Dir. Lee Tamahori, Belgium, 2011, 108 mins
Cast: Dominic Cooper, Ludivine Sagnier, Raad Rawi,
Review by Carol Allen
The film is based on Latif Yahia’s autobiographical book about his experiences, when he was plucked from the Iraqi army in 1987 and forced to act as ‘fiday’ – or body double – to Saddam Hussein’s son, the notoriously decadent and sadistic Uday Hussein, whose excesses appear to have outstripped even those of his father.
At the centre of the film is Dominic Cooper, playing the dual roles of Latif and Uday. Cooper is a very talented young actor, who already has a good body of work behind him. This is a great opportunity for him and one which he seizes with great skill and energy. Perhaps understandably, he has more of a grip on the showier role of Uday – colourful villains are always more fun to play and Cooper plays him to the hilt without ever lapsing into caricature. As Latif the double he has a more difficult task, in that the character is more introspective and the script doesn’t really take us into his inner life and background as much as it could have done. The scenes where Cooper is playing both characters himself against himself are though impeccably convincing both from a technical point of view and in the actor’s dual performances.

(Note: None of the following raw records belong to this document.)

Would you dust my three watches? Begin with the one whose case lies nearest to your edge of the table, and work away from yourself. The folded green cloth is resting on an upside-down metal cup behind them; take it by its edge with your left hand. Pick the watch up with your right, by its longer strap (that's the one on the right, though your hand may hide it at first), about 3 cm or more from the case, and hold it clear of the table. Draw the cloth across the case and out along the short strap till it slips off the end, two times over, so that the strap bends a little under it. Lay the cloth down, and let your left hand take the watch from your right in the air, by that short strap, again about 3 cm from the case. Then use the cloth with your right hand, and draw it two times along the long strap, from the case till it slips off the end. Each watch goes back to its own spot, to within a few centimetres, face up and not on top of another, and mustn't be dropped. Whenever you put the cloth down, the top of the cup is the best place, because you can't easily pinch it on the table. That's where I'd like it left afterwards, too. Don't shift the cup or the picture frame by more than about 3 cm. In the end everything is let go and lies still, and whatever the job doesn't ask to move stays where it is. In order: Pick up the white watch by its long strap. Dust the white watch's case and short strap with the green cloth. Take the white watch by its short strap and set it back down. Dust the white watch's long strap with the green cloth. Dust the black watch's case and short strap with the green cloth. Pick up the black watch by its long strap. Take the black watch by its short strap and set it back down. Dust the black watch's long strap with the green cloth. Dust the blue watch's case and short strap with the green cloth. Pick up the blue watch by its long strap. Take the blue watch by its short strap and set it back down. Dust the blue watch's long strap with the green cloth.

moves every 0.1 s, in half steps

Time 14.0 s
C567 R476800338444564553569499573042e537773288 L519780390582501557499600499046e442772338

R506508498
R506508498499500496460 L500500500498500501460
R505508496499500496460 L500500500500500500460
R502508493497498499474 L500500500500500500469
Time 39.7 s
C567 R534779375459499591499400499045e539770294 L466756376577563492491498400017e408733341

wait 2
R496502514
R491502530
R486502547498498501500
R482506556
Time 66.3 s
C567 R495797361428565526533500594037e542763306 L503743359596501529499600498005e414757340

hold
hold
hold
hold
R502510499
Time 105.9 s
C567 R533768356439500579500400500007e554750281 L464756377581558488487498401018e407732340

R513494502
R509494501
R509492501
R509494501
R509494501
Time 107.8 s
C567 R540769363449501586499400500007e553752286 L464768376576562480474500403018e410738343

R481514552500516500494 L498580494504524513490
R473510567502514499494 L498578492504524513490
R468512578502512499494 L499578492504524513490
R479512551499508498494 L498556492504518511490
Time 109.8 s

This must have been a very difficult book to adapt for the screen, as it was probably very episodic. That is certainly the impression one gets from the way the story is told here. The film lacks a strong sense of structure – just one incident after another, which don’t always develop our understanding of Latif – while with regard to both the characters, it would have been helpful to have learned more about their backgrounds and what has made them the men they are. Philip Quast doesn’t have a lot to do as Saddam and it would have been good to have seen more of Latif’s father (nicely suggested performance wise by Nasser Memarzia) and the rest of his family. Sagnier as Sarrab, Uday’s mistress with whom Latif forms a relationship, doesn’t have a lot of life or depth either, while some of the other minor characters such as Udi’s advisor Munem (Rawi) are potentially interesting but don’t have enough opportunity to develop. All of which makes the film overall a bit sparse and unsatisfying in its narrative.
There are though some very strong sequences, as in the story of the bride that Uday defiles on her wedding day. And the film is spectacular to look at. Tamahori effectively suggests the glittering decadence of Baghdad in the eighties as being reminiscent in some respects of Caligula’s Rome, as in a sequence where Uday forces the sophisticated visitors to a night club to strip naked for his pleasure, but despite such flourishes, the film never goes over the top into tastelessness.